On October 22, 2020, the first Giant Asian hornet, or murder hornet, nest was discovered near Washington DC. Fortunately, by October 28, the nest, housing over 500 murder hornets, was contained and destroyed. 200 queens hornets resided in the nest, and if given enough time, these queens could have each created a new hive. The hive was a relatively small size, only containing 776 cells, while a larger nest can have up to 3,000 cells.

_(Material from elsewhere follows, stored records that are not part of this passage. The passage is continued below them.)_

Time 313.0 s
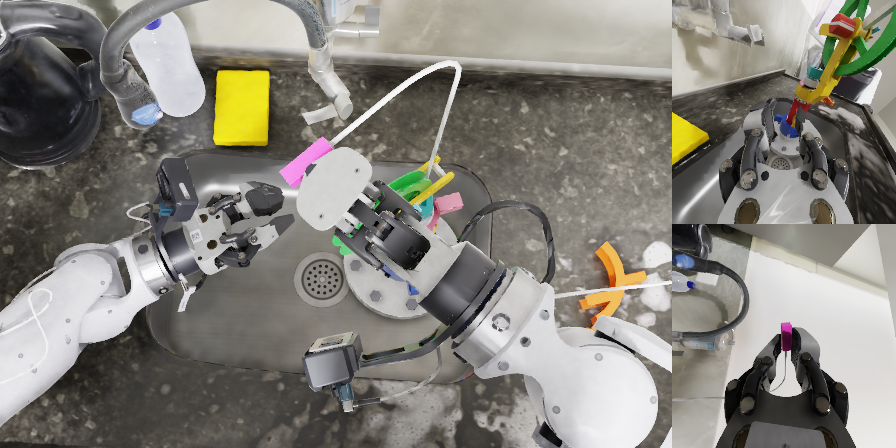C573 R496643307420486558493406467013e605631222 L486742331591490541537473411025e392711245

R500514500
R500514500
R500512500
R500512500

The first murder hornet hive in North America was spotted in 2019 on Vancouver Island, Canada. This alarmed many WSDA entomologists because it meant that the murder hornets could have also made hives in America as well. As its name implies, the Giant South Asian murder hornet is native to Asia and is the largest species of hornet. It’s believed that the murder hornets were first introduced to North America by an Asian cargo ship, but it’s unclear if that is what really happened.

A murder hornet sting, also called acid spray, isn’t lethal to a person unless the person is stung over 30 times. Fortunately, these hornets do not target humans unless they come too close, but as an invasive species, they do pose a large threat to the bees population. The murder hornets prey upon many types of bees and can kill an entire beehive in a matter of hours. While this does not immediately affect most people, it is detrimental to farms and plant nurseries that rely on bees to cross-pollinate. This is exactly what the Washington State Department of Agriculture(WSDA) entomologists are concerned about. Many local community members of Virginia also share the concern about an invasion. Katie Rhodes, a biology teacher at Midlothian High school, states, “It’s honestly frightening that an invasive species can harm so much of an ecosystem just by being in it.”